Virgin Galactic reaches space again, with a passenger
02-24-2019

Virgin Galactic reaches space again, with a passenger

SpaceShipTwo, a prototype space plane designed by Virgin Galactic, soared more than 55 miles above the Earth in a test flight on Friday. The rocket carried a pilot, co-pilot and passenger in a first for the company.

Chief pilot David Mackay and co-pilot Mike Masucci were joined by Beth Moses, the chief astronaut instructor for Virgin Galactic and a micro-gravity expert. Moses’ role was to evaluate the passenger cabin.

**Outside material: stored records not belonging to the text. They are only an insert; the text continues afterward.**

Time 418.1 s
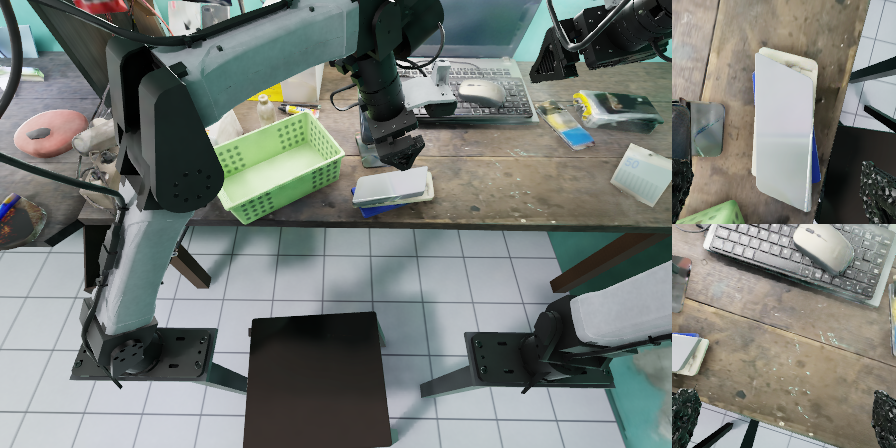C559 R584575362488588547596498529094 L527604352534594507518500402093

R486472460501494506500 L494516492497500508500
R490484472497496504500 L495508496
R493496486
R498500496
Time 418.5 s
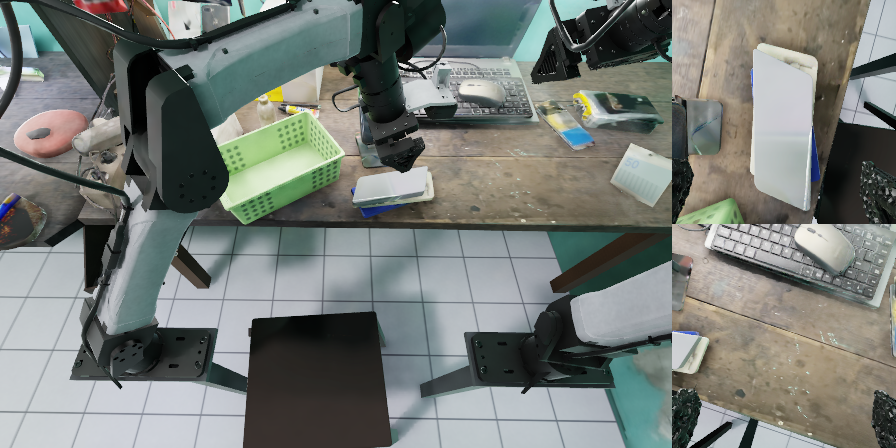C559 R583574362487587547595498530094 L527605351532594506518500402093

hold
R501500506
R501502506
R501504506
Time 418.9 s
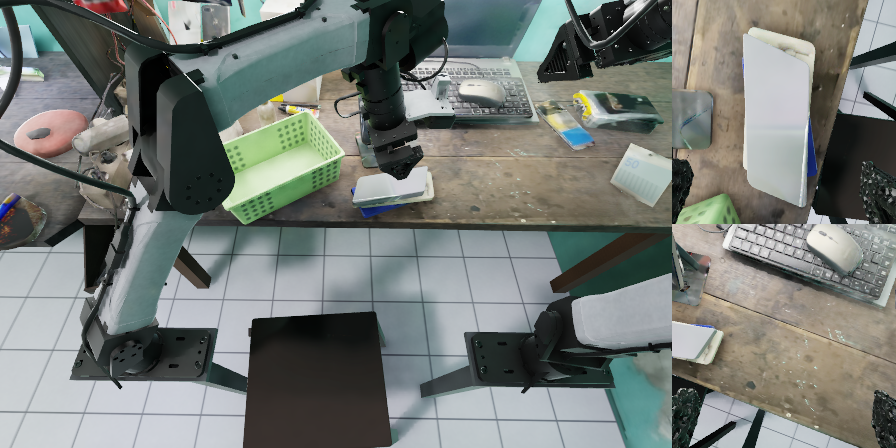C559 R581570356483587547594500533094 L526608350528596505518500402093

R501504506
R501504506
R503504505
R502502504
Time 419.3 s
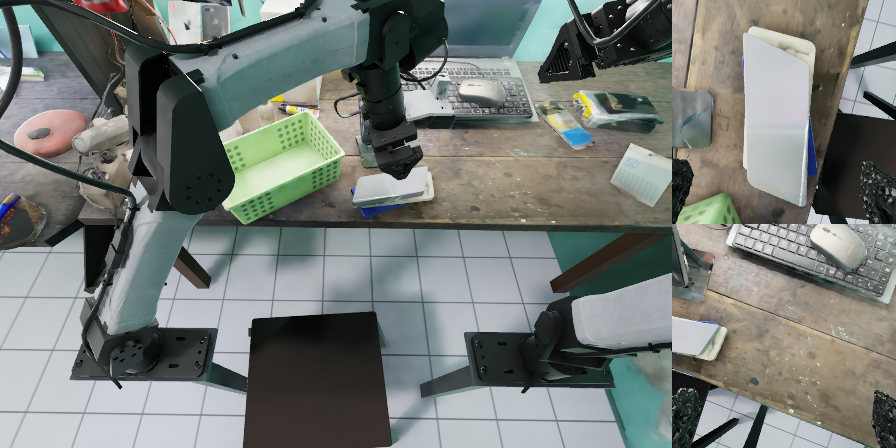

Another goal of Friday’s test flight was to evaluate how SpaceShipTwo handled during its descent. The space planes twin tails rotate upward during the descent to provide slower speeds and more stability as the craft returns to the atmosphere. Then, the tails rotate back into their normal position to allow the space plane to glide back down to the ground in California’s Mojave Desert.

Virgin Galactic wasn’t testing altitude or speed on Friday’s test flight.

“If we have sort of a nominal-duration burn we will get up pretty high, but that is not one of the formal test goals for this one,” Virgin Galactic CEO George Whitesides said in an Associated Press interview earlier in the week.

The craft is carried to high altitude by a special carrier, where its rocket ignites and propels it still farther above the Earth.

The test flight brings the company closer to offering commercial spaceflight.

“That’s not to say that we are fully done with vehicle testing, but we really are starting to move into the interiors testing phase, and that’s a really important milestone for the company,” Whitesides told the AP.

SpaceShipTwo is Virgin Galactic’s second prototype, after SpaceShipOne.

Company founder Richard Branson intends to ride a future test flight, he told the AP. He was unable to attend Friday’s launch because he was attending a benefit concert in Colombia for humanitarian aid to Venezuela, he said.

But Branson hopes to make his first flight on the 50th anniversary of the Apollo 11 moon landing this summer.

There are still more test flights ahead before Virgin Galactic is ready to start selling space flight tickets.

“We’re getting there, I mean we’re making good progress, and I don’t think it’s a huge remaining number now. There’s light at the end of the tunnel now,” Whitesides said.